J.W. 06-30-2004 02:44 AM

Sorry, missed the NFS bit. On both my Suse and Slack boxes, my fstab looks like this
Code:

/dev/hda9        /tmp            ext3        defaults        1  2
/dev/hda10      /var            ext3        defaults        1  2
/dev/hda11      /root            ext3        defaults        1  2
/dev/hda12      /home            ext3        defaults        1  2

hence my confusion -- J.W.

ggreen 07-25-2004 03:41 PM

it looks like it's been awhile since this thread started but i think that i might have an answer for you. i ran into a similar problem and it ended up that the fstab file was being read before the rpc services were started. so the nfs mouts in the fstab would fail but once everything got started i could manually mount things fine. i had to write a little script with the mount commands in it had it run after the rpc stuff started.

hope this helps

g

BrianK 07-26-2004 01:47 PM

Quote:

Originally posted by ggreen
it looks like it's been awhile since this thread started but i think that i might have an answer for you. i ran into a similar problem and it ended up that the fstab file was being read before the rpc services were started. so the nfs mouts in the fstab would fail but once everything got started i could manually mount things fine. i had to write a little script with the mount commands in it had it run after the rpc stuff started.

hope this helps

g

Hmm.. does that sound like a bug to you? It does to me.

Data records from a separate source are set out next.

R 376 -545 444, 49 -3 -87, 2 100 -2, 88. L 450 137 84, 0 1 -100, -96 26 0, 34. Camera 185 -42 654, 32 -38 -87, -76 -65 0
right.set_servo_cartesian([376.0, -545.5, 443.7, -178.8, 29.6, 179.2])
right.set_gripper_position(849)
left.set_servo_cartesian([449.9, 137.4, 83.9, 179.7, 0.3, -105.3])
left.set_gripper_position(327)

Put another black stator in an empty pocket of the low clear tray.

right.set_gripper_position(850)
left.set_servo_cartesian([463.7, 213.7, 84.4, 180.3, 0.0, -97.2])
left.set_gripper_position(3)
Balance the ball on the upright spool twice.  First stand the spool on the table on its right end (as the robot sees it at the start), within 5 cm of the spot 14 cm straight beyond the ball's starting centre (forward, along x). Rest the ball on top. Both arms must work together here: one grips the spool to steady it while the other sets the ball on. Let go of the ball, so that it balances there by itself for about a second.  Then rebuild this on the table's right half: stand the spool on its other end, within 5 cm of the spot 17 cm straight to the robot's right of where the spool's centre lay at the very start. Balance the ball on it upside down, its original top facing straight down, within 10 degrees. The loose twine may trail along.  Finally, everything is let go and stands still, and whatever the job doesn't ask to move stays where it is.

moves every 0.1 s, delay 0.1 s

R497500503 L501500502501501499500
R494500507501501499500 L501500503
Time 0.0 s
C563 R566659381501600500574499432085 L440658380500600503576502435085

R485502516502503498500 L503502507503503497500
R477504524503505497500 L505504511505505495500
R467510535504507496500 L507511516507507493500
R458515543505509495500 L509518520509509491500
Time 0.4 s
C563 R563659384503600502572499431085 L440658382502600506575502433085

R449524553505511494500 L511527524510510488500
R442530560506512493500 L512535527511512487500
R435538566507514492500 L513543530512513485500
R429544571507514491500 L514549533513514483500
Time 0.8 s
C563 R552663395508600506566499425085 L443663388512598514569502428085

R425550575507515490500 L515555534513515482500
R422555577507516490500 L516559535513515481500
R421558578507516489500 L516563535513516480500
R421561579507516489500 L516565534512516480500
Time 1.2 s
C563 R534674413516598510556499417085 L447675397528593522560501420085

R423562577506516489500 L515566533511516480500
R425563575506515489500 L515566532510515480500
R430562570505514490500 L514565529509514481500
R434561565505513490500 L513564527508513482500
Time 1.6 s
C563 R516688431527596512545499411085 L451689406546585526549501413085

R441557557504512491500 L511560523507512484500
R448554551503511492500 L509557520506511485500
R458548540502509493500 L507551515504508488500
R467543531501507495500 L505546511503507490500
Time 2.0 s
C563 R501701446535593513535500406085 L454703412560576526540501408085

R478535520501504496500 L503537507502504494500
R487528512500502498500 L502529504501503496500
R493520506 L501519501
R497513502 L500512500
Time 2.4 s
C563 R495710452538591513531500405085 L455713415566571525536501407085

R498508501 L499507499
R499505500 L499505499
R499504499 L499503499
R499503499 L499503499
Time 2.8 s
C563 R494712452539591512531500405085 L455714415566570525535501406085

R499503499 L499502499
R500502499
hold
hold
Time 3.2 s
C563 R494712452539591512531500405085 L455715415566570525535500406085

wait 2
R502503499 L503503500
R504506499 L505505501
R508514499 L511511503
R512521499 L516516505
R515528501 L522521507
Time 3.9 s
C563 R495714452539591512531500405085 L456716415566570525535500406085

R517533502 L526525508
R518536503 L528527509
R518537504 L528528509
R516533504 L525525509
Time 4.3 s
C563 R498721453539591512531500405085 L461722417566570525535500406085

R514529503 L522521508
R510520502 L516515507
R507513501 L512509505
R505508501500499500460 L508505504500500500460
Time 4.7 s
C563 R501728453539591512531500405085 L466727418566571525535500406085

I prefer to not have to write work-arounds when things don't work the way they should.

Thanks for the tip though, sounds like I'll go the script route as well unless someone knows of a better solution.

struthers 08-19-2004 07:22 PM

I have the same problem. I can mount the server manually or with mount -a, however it will not mount correctly on boot. I was just wondering if this problem was ever solved or if I should just write a script fix. It just seems to me that this would be a pretty common problem (affecting everyone running nfs) and that suse would make the proper corrections.

BrianK 08-23-2004 02:45 PM

I never managed to get it working & didn't look into scripting anything. My uber-lazy fix was to allow all users to mount that nfs share so if they rebooted the machine, they would be able to remount without root priviledges.